Is IG Markets in breach of its AFSL by suspending or terminating the accounts of clients who lodge complaints?
Summary: As detailed in prior posts, I complained to the Australian Financial Complaints Authority (AFCA) about the unfair terms of IG Markets automated close-out process for margin calls (30min timeframe even when you're asleep) and that it isn't clearly explained to new clients. Indeed, its fine print actually asserts IG can close your position out instantaneously with the equivalent of a 1.25% adverse price move (75% equity on 20 to 1 leverage) and no margin call notification whatsoever!
IG suspended my account after I lodged my AFCA complaint and published my first blog post about it. The AFCA Ombudsman found they were not entitled to do so and it was likely in breach of their AFSL licence conditions. They required IG to pay me $500 for this unjustified suspension. Despite receiving this verdict, IG Markets then terminated my account! (Presumably thinking it was now safe from further scrutiny as the Ombudsman had finalised their decision.)
I have accepted IG Markets terms and conditions and done nothing whatsoever to breach them. It is not a breach of their terms to lodge a complaint or publish facts about it for the public to read. The AFCA has advised that as the initial complaint has been closed I need to lodge a new complaint about the termination. So that's what I'll be doing.
In this post I will be collating relevant details explaining why AFSL holders should not be allowed to suspend or terminate accounts of clients who lodge complaints and have not violated any term of their agreement. If Australian government and agency regulators allow this retaliatory practice it means more financial harm will be visited on Australians.
I established (to any objective person) in public blog posts that various IG Market terms are either "unfair, unreasonable, obscure or contradictory" and while the AFCA Ombudsman chose in my specific case not to overturn a decade of allowing such practice it simultaneously submitted to an ASIC investigation that CFD Providers should be banned from offering their products to retail clients and that the CFD industry is unfair (I will provide excerpts from their submission below.)

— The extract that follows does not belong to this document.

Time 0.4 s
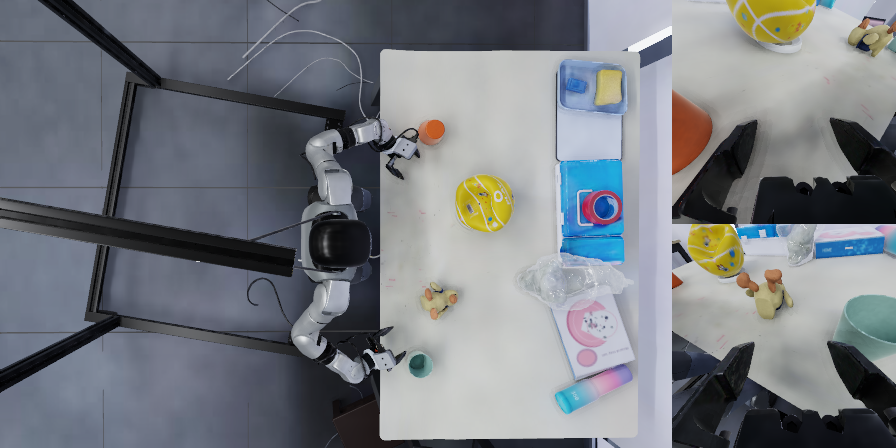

Thanks, in part, to complaints like mine, the CFD industry ended up getting its future profits significantly curtailed by ASIC (via product bans, huge leverage reductions, and client losses limited to funds in their account) due to the harm caused to Australians though ASIC didn't go far enough and I urge other Australians to contact me with their stories of financial harm.
1. The AFCA Ombudsman found suspending an account for complaining is not reasonable or entitled and is likely a breach of an Australian Financial Services Licensee's obligations.
Lodging an AFCA complaint is not an unauthorised activity
In the submissions to AFCA, the basis of the suspension is not identified with particularity. I do not consider that lodging an AFCA complaint about a specific margin call and close out provides the financial firm with a reasonable basis for exercising its discretion to suspend the account “in good faith according to what we reasonably believe to be fair in the circumstances”.
Finally, I note, as an Australian Financial Services Licensee, to comply with its financial services obligations, the financial firm is obliged to
• hold membership of the AFCA scheme
• provide its services efficiently, honestly and fairly, and
• engage with AFCA in a manner consistent with its obligations under the AFCA Rules.
Using the lodgement of a complaint (whether internally or to AFCA) as a basis for suspending a client’s account is not reasonable in these circumstances. It may also be a breach of one or more of the obligations listed above.
The financial firm was not entitled to suspend the account in these circumstances
For the above reasons, I am satisfied there was no basis for an account suspension as contemplated by the terms and conditions.